Intitulado homo sapiens, entregou-se o homem à busca da preservação de si mesmo sob a bandeira de estar preservando aos seus e perpetuando a própria espécie. Viver da coleta, da caça oportuna ou da pesca sazonal, não lhe abrandava a ansiedade de manter-se vivo por tempo maior. Além disso, tal coisa parece caber melhor aos irracionais ursos! Sentindo-se cada vez mais dono de espaços e coisas, cada vez mais senhor de si e de seus arredores, superlativamente, mais tecnológico; tornou-se, progressivamente, mais egoísta e vaidoso. Passou a ser muito difícil ao homem, abrir mão de suas conquistas materiais ou de poder sobre todos e tantos, que a ele, sem outra alternativa, passaram a se submeter. Colou-se, assim, em sua alma o apego aos prazeres da vida, ao gozo das posses e do poder de decidir sobre si e sobre tantos outros.
Quem sabe uma libélula, uma estrela do mar, uma gazela, uma onça parda ou um sanhaço e todos os demais seres, que não têm qualquer noção de posse, além das próprias crias, possam passar incólumes em suas autoestimas, do estado animado para o estado fóssil, mas não o nobre homo sapiens! Submeter-se plenamente à natureza, sem nenhum controle sobre as intempéries do clima ou qualquer segurança extra quanto à preservação de sua saúde física; tendo em conta as tantas ameaças que o rondavam desde as matas, rugindo e urrando ao seu entorno! Impossível! Abster-se do uso da inteligência seria como delegar a própria existência ao acaso!
Cabe no entanto perguntar a ele, que se tem por sapiens, o que é, mesmo, ser inteligente?! Seria ser homem ou ser natureza?

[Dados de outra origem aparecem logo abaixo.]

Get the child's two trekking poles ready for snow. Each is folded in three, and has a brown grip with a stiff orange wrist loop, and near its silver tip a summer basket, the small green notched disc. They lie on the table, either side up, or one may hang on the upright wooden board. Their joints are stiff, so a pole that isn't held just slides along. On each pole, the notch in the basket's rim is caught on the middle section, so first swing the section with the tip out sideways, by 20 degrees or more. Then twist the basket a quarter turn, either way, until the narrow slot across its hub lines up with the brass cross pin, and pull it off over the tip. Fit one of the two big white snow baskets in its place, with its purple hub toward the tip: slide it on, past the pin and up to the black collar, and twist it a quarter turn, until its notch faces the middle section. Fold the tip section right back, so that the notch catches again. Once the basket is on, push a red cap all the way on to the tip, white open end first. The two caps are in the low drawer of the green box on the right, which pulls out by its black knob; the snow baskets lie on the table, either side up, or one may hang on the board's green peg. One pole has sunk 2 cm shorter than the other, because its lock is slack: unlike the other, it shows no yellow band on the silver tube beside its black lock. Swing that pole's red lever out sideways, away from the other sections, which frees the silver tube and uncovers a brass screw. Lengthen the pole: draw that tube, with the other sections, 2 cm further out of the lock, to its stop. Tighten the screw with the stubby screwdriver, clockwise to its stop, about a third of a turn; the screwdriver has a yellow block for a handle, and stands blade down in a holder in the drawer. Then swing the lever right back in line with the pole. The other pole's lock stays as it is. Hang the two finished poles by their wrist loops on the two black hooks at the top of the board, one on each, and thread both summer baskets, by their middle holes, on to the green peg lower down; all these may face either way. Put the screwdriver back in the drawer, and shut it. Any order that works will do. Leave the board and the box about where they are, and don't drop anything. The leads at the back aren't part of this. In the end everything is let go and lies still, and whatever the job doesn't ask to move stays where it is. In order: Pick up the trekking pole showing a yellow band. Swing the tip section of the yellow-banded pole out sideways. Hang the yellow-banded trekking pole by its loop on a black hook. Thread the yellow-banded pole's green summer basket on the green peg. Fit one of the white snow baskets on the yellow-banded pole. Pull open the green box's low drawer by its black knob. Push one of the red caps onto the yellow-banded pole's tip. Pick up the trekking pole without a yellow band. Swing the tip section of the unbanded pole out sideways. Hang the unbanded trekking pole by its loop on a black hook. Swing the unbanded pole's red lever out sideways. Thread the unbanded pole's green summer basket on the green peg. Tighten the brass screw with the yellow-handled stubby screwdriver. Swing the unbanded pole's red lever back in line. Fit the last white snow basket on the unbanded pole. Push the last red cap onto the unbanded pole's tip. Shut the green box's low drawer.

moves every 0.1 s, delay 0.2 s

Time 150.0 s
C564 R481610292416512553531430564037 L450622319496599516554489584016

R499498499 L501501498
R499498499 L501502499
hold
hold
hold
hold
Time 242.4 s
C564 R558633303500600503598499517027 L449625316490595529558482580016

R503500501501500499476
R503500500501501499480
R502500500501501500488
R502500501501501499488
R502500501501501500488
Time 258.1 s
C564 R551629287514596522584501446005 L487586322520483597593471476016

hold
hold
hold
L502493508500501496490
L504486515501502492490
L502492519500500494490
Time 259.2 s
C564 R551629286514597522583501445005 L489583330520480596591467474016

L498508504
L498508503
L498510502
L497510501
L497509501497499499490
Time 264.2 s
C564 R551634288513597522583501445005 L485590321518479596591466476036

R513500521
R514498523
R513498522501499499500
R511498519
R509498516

Pergunta-se o homem: Por que submeter-me à natureza se tudo sei e tudo posso? Ok ó grande sapiens! Então responda à pequena Artêmis, por que falta água na Cantareira? Por que as estações perderam a regularidade? Por que derretem-se as geleiras eternas? Por que faltam peixes nos rios? Por que crianças como Artêmis lotam os hospitais nas mudanças repentinas de clima? Por que tantos bichinhos que encheriam os olhos dela de alegria, só existem nos livros de história?
Por que os pais de Artêmis temem mais as noites urbanas do que seus ancestrais temiam as florestas? Por quanto tempo viverá Artêmis até que torne-se mais uma vítima da mentira? Quanto tempo mais viverá até caia adicta aos vícios que lhe tolherão a pureza e a inocência? Quem lhe contará contos de encantamento a imitar a voz de bichos que já terão se calado para sempre? Sob que árvore sentará Artêmis para saborear o seu lanchinho e repartir migalhas com pássaros e esquilos silvestres? Haverá ainda amoras maduras para serem colhidas? Será ainda possível enxergar alguma estrela no céu? Sim! É claro que haverá! Quando o homo for verdadeiramente sapiens e o bolor do egoísmo, que lhe cobre a visão, lhe tiver sido lavado da alma, pelas águas santas da sabedoria. Quando o seu espírito resplandecer como a luz suave e perfumada que emana dos dedos do Senhor!